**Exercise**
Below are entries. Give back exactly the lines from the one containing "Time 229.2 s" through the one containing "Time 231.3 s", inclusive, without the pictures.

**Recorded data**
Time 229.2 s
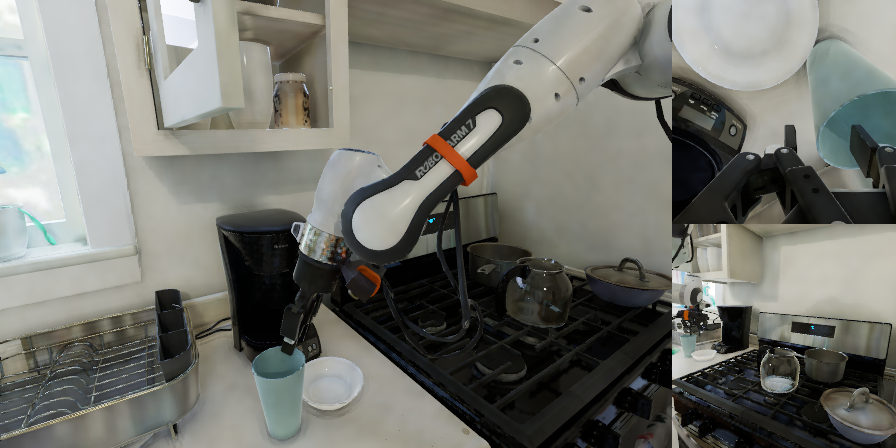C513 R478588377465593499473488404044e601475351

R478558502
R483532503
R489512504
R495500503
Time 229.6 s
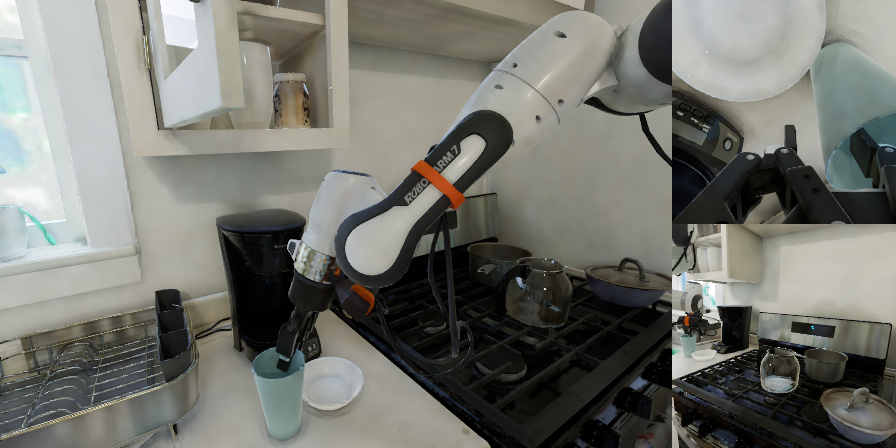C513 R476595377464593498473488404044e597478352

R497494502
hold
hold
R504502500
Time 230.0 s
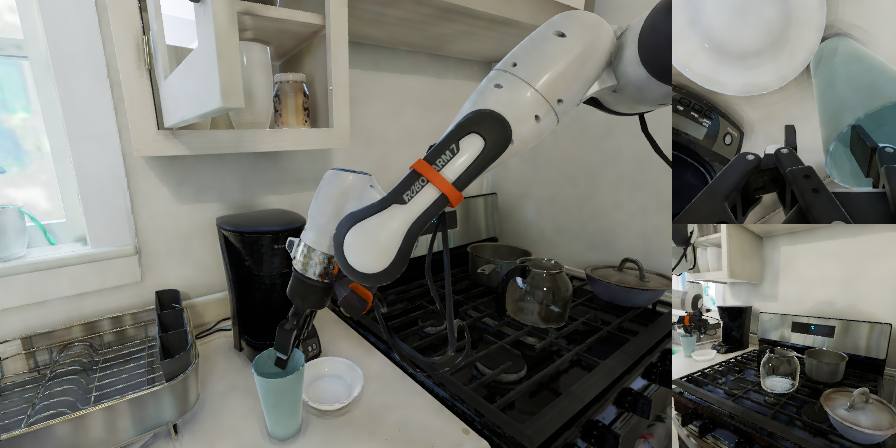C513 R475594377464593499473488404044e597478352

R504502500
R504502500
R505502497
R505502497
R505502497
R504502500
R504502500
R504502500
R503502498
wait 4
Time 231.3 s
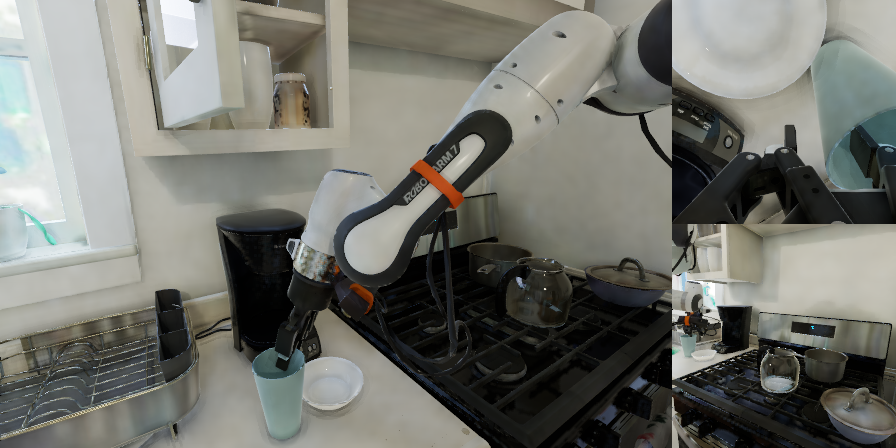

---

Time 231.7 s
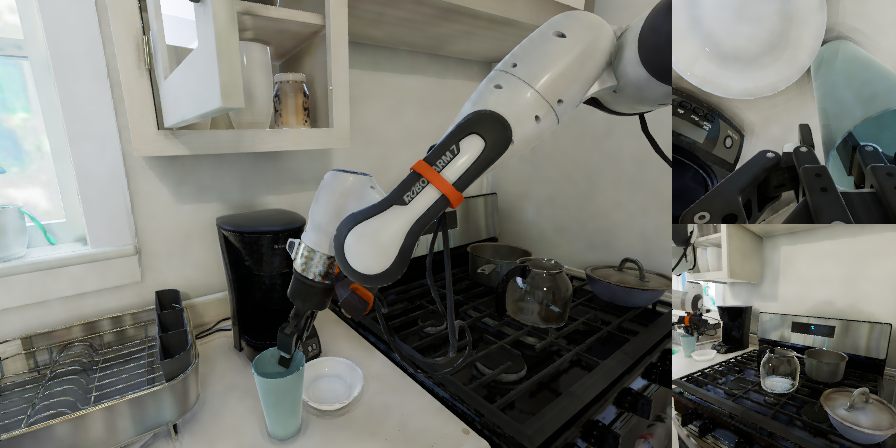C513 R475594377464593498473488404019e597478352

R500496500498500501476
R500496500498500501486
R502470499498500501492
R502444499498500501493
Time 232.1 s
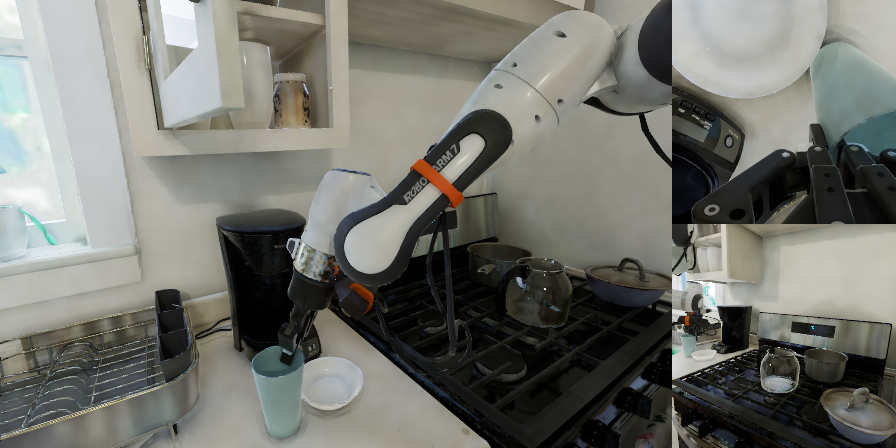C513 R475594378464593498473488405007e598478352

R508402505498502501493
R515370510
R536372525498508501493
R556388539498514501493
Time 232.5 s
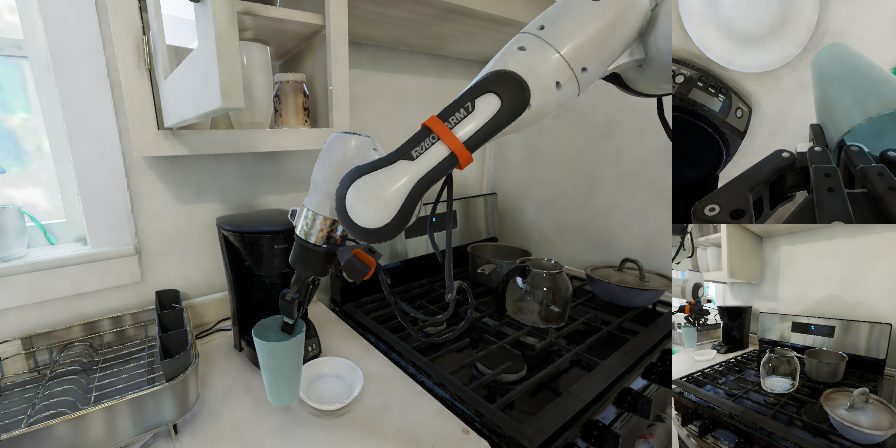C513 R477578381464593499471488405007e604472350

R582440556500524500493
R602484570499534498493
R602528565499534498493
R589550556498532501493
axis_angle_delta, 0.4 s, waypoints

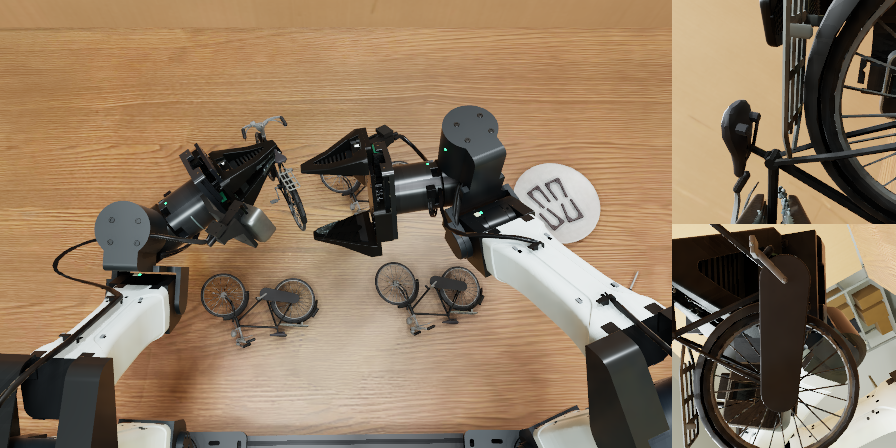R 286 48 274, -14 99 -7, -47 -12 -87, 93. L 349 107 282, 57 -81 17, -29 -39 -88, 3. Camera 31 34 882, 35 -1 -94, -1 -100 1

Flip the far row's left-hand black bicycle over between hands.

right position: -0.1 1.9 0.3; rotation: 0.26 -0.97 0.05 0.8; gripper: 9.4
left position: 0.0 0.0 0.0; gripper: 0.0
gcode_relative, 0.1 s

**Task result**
Time 229.2 s
C513 R478588377465593499473488404044e601475351

R478558502
R483532503
R489512504
R495500503
Time 229.6 s
C513 R476595377464593498473488404044e597478352

R497494502
hold
hold
R504502500
Time 230.0 s
C513 R475594377464593499473488404044e597478352

R504502500
R504502500
R505502497
R505502497
R505502497
R504502500
R504502500
R504502500
R503502498
wait 4
Time 231.3 s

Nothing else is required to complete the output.